An efficient algorithm to compute entanglement in states with low magic
ChunJun Cao, Gong Cheng, Tianci Zhou
TL;DR
The paper addresses the challenge of computing entanglement in magic-rich quantum states by exploiting stabilizer-code structure to separate entanglement into a stabilizer contribution and a logical contribution for states of the form $|\Psi\rangle=\sum_{j=1}^K c_j |\psi_j\rangle$ with common stabilizers. For low stabilizer nullity $\nu$, the method delivers a polynomial-in-$n$ and exponential-in-$\nu$ classical algorithm to obtain the von Neumann entropy, the entanglement spectrum, and all Rényi entropies, using an RT-like decomposition $S(\rho_A)=S(\rho_a)+\mathscr{A}(\rho_A)$ where the area term is stabilizer-only.
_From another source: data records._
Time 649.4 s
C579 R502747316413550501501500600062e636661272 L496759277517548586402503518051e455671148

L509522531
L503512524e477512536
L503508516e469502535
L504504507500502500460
The bulk entropy $S(\rho_a)$ is computed from the logical state on a $2^\nu$-dimensional subspace, while $\mathscr{A}(\rho_A)$ is obtained from a reference stabilizer state, enabling efficient reconstruction of the full entanglement spectrum. The framework applies to sparse-magic circuits, MIPT studies, holographic stabilizer codes, and experimental learning of entropies, providing a practical tool for exploring entanglement in magic-rich quantum many-body systems.
Abstract
A bottleneck for analyzing the interplay between magic and entanglement is the computation of these quantities in highly entangled quantum many-body magic states. Efficient extraction of entanglement can also inform our understanding of dynamical quantum processes such as measurement-induced phase transition and approximate unitary designs. We develop an efficient classical algorithm to compute the von Neumann entropy and entanglement spectrum for such states under the condition that they have low stabilizer nullity. The algorithm exploits the property of stabilizer codes to separate entanglement into two pieces: one generated by the common stabilizer group and the other from the logical state. The low-nullity constraint ensures both pieces can be computed efficiently. Our algorithm can be applied to study the entanglement in sparsely $T$-doped circuits with possible Pauli measurements as well as certain classes of states that have both high entanglement and magic. Combining with stabilizer learning subroutines, it also enables the efficient learning of von Neumann entropies for low-nullity states prepared on quantum devices.